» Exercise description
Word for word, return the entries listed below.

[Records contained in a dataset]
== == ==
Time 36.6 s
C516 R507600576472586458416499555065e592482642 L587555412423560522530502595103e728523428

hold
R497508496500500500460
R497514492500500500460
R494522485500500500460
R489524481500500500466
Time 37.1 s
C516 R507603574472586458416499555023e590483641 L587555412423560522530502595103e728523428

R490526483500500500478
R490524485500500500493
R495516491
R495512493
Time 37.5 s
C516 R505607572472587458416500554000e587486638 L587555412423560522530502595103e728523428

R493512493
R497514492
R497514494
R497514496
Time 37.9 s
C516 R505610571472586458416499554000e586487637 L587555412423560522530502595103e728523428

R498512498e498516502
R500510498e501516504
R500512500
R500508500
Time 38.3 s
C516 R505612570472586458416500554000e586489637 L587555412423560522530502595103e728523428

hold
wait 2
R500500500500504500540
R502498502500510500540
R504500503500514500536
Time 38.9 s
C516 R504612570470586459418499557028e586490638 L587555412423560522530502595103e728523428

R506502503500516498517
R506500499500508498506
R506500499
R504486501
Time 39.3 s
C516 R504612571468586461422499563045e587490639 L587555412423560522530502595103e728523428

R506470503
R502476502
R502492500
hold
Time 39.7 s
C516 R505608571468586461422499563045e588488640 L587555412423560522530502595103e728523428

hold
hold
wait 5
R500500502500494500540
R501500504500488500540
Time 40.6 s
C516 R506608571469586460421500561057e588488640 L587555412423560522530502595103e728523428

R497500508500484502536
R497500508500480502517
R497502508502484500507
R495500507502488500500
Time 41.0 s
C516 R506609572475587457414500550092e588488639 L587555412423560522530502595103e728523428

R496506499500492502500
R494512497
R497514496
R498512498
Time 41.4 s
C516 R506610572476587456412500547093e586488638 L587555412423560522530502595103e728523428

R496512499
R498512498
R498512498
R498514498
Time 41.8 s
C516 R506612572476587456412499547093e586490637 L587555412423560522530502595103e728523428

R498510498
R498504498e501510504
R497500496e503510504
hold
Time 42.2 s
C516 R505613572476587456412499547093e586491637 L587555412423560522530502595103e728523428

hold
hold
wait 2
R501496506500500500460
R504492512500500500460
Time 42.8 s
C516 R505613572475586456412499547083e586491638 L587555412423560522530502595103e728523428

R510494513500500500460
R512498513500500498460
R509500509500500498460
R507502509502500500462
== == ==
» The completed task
Time 36.6 s
C516 R507600576472586458416499555065e592482642 L587555412423560522530502595103e728523428

hold
R497508496500500500460
R497514492500500500460
R494522485500500500460
R489524481500500500466
Time 37.1 s
C516 R507603574472586458416499555023e590483641 L587555412423560522530502595103e728523428

R490526483500500500478
R490524485500500500493
R495516491
R495512493
Time 37.5 s
C516 R505607572472587458416500554000e587486638 L587555412423560522530502595103e728523428

R493512493
R497514492
R497514494
R497514496
Time 37.9 s
C516 R505610571472586458416499554000e586487637 L587555412423560522530502595103e728523428

R498512498e498516502
R500510498e501516504
R500512500
R500508500
Time 38.3 s
C516 R505612570472586458416500554000e586489637 L587555412423560522530502595103e728523428

hold
wait 2
R500500500500504500540
R502498502500510500540
R504500503500514500536
Time 38.9 s
C516 R504612570470586459418499557028e586490638 L587555412423560522530502595103e728523428

R506502503500516498517
R506500499500508498506
R506500499
R504486501
Time 39.3 s
C516 R504612571468586461422499563045e587490639 L587555412423560522530502595103e728523428

R506470503
R502476502
R502492500
hold
Time 39.7 s
C516 R505608571468586461422499563045e588488640 L587555412423560522530502595103e728523428

hold
hold
wait 5
R500500502500494500540
R501500504500488500540
Time 40.6 s
C516 R506608571469586460421500561057e588488640 L587555412423560522530502595103e728523428

R497500508500484502536
R497500508500480502517
R497502508502484500507
R495500507502488500500
Time 41.0 s
C516 R506609572475587457414500550092e588488639 L587555412423560522530502595103e728523428

R496506499500492502500
R494512497
R497514496
R498512498
Time 41.4 s
C516 R506610572476587456412500547093e586488638 L587555412423560522530502595103e728523428

R496512499
R498512498
R498512498
R498514498
Time 41.8 s
C516 R506612572476587456412499547093e586490637 L587555412423560522530502595103e728523428

R498510498
R498504498e501510504
R497500496e503510504
hold
Time 42.2 s
C516 R505613572476587456412499547093e586491637 L587555412423560522530502595103e728523428

hold
hold
wait 2
R501496506500500500460
R504492512500500500460
Time 42.8 s
C516 R505613572475586456412499547083e586491638 L587555412423560522530502595103e728523428

R510494513500500500460
R512498513500500498460
R509500509500500498460
R507502509502500500462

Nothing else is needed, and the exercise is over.